Kamaruzzaman lawyers don’t want haste in review disposal

Convicted war criminal Mohammad Kamaruzzaman’s lawyers have said they do not want the review petition on the death penalty awarded to the Jamaat leader to be heard in haste.

Suliman NiloySuliman Niloybdnews24.com
Published : 5 March 2015, 04:27 PM
Updated : 6 April 2015, 01:41 PM

The Jamaat-e-Islami leader’s lawyer Joynal Amin Tuhin filed the review petition just after 11am on Thursday, the 14th day since the International Crimes Tribunal issued the death warrant.
 
The petition was recorded just after 1pm.
 
Before submitting the petition, Kamaruzzaman’s lawyers Khandaker Mahbub Hossain, Tajul Islam and Shishir Monir held a press conference on the review petition.
 
Khandaker, also the SCBA president and the adviser to BNP chief Khaleda Zia, said: “Thousands of cases are pending. Many cases in which death penalties had been awarded are also pending.”
 
“There is no compulsion for prompt disposal of the review petition here,” he added.
 

Khandaker hoped the court would not be in a hurry to dispose of Kamaruzzaman’s plea.
“Tension is prevailing in the country. We the lawyers cannot stay home at night. Many are worried,” he said.
In another press conference, Attorney General Mahbubey Alam said the verdict on convicted war criminal Abdul Quader Molla, who has been already hanged, had suggested prompt disposal of review petitions.
He said: “It is said there (in the verdict) that it’s not an appeal. It’s not a matter for re-hearing. This (review) provision is there so that the court can rectify if it had made any mistake.”
“No law provides for review. Only verdict provides for it. The same verdict says it (review petition) has to be disposed of promptly,” he added.

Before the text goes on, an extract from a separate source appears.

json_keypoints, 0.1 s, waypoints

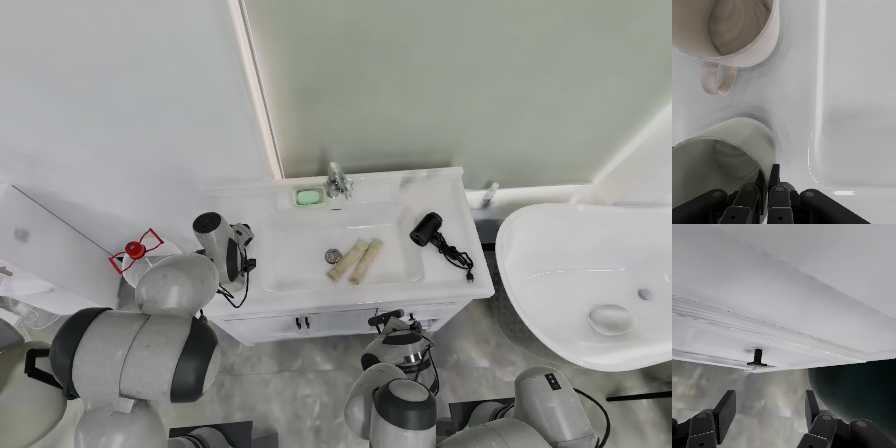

Kamaruzzaman had been sentenced to death by the International Crimes Tribunal (ICT)-2 in May 2013 after it found him guilty of five of the seven charges levelled against him by the prosecution.
 
He was the acting president of the Islami Chhatra Sangha in Mymensingh in 1971 and ‘chief organiser’ of the Al Badr in the region during the 1971 Liberation War.
 
Vigilante militia Al Badr had been formed to help the Pakistan army thwart Bangladesh’s freedom struggle, the court observed.
 
Kamaruzzaman was awarded death on two charges - the murder of Golam Mostafa and the killing of 120 men and the raping of women at Sohagpur village at Sherpur’s Nalitabari on July 25, 1971.
 
The Appellate Division upheld his death sentence in its verdict in Nov, 2014. But it reduced the death sentence awarded for the murder of Golam Mostafa to life.

The three judges of the ICT-2 signed his death warrant on Feb 19 after the release of the Supreme Court’s full verdict. The death warrant was read out to Kamaruzzaman after it was sent to prison.